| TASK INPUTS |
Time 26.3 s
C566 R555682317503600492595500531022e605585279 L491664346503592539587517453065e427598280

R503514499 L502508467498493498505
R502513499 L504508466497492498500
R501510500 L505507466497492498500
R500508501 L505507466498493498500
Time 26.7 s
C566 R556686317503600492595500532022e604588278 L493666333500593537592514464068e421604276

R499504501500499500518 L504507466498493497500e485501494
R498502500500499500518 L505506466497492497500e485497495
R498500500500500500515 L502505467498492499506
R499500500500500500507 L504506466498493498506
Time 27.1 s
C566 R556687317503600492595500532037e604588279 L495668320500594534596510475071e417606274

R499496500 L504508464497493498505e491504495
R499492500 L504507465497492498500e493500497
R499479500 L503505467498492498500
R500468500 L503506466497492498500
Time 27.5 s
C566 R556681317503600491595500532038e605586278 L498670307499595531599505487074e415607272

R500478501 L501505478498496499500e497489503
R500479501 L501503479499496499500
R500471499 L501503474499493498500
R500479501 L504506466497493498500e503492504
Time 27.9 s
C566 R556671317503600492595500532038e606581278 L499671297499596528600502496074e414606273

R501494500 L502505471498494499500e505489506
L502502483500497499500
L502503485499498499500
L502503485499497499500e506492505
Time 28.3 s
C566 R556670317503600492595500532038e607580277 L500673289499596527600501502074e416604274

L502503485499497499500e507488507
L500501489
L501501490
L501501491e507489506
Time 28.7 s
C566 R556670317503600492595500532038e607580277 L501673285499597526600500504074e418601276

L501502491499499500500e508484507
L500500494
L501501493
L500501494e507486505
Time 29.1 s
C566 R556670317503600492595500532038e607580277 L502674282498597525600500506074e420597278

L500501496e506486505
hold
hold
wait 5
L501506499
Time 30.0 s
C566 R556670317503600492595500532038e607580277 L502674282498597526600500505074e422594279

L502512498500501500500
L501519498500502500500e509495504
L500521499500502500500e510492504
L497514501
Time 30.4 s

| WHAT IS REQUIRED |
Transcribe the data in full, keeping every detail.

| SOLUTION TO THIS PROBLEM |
Time 26.3 s
C566 R555682317503600492595500531022e605585279 L491664346503592539587517453065e427598280

R503514499 L502508467498493498505
R502513499 L504508466497492498500
R501510500 L505507466497492498500
R500508501 L505507466498493498500
Time 26.7 s
C566 R556686317503600492595500532022e604588278 L493666333500593537592514464068e421604276

R499504501500499500518 L504507466498493497500e485501494
R498502500500499500518 L505506466497492497500e485497495
R498500500500500500515 L502505467498492499506
R499500500500500500507 L504506466498493498506
Time 27.1 s
C566 R556687317503600492595500532037e604588279 L495668320500594534596510475071e417606274

R499496500 L504508464497493498505e491504495
R499492500 L504507465497492498500e493500497
R499479500 L503505467498492498500
R500468500 L503506466497492498500
Time 27.5 s
C566 R556681317503600491595500532038e605586278 L498670307499595531599505487074e415607272

R500478501 L501505478498496499500e497489503
R500479501 L501503479499496499500
R500471499 L501503474499493498500
R500479501 L504506466497493498500e503492504
Time 27.9 s
C566 R556671317503600492595500532038e606581278 L499671297499596528600502496074e414606273

R501494500 L502505471498494499500e505489506
L502502483500497499500
L502503485499498499500
L502503485499497499500e506492505
Time 28.3 s
C566 R556670317503600492595500532038e607580277 L500673289499596527600501502074e416604274

L502503485499497499500e507488507
L500501489
L501501490
L501501491e507489506
Time 28.7 s
C566 R556670317503600492595500532038e607580277 L501673285499597526600500504074e418601276

L501502491499499500500e508484507
L500500494
L501501493
L500501494e507486505
Time 29.1 s
C566 R556670317503600492595500532038e607580277 L502674282498597525600500506074e420597278

L500501496e506486505
hold
hold
wait 5
L501506499
Time 30.0 s
C566 R556670317503600492595500532038e607580277 L502674282498597526600500505074e422594279

L502512498500501500500
L501519498500502500500e509495504
L500521499500502500500e510492504
L497514501
Time 30.4 s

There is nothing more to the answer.